I lost my son, Jack Holden, to Fetal Hydrops this past January. Jack was going to be born with Down Syndrome, and we were ready for that; we were embracing it even. But suddenly there were words being spoken about plural effusions and early delivery at 30 weeks. This, I was never ready for. And having to make a decision to let go of the little boy you were prepared to love unconditionally for the rest of your life so he wouldn’t have to suffer: no one could ever be ready for that.
We spent the little time we had with him, giving him a lifetime’s worth of love in what seemed like only moments, and then said goodbye. After something like this, you’d expect a person to say it was all a blur, but the reality is I remember every moment of this time with such painful clarity. I wish so terribly it could have been longer, but I suppose that is what dreams are for.
I wish there was a way to remember every single detail of a dream – the good ones anyway. Whenever I wake up from a dream I want to remember, I close my eyes and try to will my mind to go back to whatever corner of my brain it was created in. I always hope to squeeze just a few more seconds out of it and have a piece of it to hold on to forever.
One of the things I remember most about my experience at the hospital that first night after I’d had Jack and he’d passed away was the sheer terror I had about falling asleep. I was just so afraid of the dreams or nightmares I’d have. Thankfully, for the next few nights, I dreamt of nothing. I truly believe the mind is a very powerful thing and mine was protecting me from anything that could hurt me any further.

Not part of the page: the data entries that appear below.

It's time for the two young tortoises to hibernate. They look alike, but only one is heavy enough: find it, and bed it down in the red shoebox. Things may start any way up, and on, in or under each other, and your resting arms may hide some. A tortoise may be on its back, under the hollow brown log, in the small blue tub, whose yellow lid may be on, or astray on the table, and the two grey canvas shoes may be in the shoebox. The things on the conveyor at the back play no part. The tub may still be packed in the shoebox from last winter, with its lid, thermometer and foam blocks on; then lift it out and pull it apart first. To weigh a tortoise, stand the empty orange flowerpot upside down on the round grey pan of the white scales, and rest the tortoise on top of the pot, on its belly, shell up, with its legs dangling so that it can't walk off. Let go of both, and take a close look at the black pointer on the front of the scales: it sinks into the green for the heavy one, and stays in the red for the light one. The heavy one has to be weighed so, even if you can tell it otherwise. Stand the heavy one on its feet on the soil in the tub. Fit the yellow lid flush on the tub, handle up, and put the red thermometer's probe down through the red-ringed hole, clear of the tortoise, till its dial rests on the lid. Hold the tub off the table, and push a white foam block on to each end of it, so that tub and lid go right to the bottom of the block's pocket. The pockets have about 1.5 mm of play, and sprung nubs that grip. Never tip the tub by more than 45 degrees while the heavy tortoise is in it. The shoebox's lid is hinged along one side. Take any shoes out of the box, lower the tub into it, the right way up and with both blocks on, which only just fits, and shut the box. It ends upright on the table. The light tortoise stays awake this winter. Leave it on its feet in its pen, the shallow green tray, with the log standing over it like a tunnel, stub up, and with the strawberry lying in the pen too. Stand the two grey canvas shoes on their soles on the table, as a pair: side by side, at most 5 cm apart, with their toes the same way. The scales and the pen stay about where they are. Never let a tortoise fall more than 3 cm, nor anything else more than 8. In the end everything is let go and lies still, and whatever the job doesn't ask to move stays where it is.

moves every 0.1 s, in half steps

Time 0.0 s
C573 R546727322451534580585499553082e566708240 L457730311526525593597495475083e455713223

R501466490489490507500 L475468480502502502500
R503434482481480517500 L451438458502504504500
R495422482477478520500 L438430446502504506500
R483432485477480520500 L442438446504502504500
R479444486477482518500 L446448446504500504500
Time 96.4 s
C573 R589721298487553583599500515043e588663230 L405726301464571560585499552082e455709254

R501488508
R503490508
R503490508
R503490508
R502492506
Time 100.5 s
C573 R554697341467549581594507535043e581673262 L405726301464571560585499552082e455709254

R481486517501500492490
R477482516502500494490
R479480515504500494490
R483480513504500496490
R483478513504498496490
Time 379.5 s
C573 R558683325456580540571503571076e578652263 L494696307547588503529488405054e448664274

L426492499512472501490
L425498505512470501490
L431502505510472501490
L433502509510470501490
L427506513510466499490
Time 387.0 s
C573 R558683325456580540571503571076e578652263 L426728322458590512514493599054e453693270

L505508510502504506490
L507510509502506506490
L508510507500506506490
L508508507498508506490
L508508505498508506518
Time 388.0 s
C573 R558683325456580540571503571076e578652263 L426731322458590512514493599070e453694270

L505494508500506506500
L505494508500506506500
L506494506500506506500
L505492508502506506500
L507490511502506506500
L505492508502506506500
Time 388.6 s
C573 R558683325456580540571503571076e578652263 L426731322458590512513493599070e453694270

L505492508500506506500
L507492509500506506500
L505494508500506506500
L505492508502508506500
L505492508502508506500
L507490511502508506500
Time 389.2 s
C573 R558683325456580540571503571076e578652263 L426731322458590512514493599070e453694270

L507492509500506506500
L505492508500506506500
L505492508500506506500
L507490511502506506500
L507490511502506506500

For a few weeks I would stay awake through the night, avoiding going to sleep, nervous about what was waiting for me. Part of me was relieved when there were no dreams, and another part was so desperate to see my baby that I would settle for whatever I could get.
When a dream finally did come, it met the expectations I had in terms of the heartbreak that came with it. I dreamt that the doctors had made a mistake. Everything was happening as it had actually happened at the children’s hospital. They told me Jack had passed and gave him to me as soon as the surgery was over, except that he yawned; he was breathing. I was screaming to anyone that would listen that he was alive, they’d been wrong. I was so happy and so relieved.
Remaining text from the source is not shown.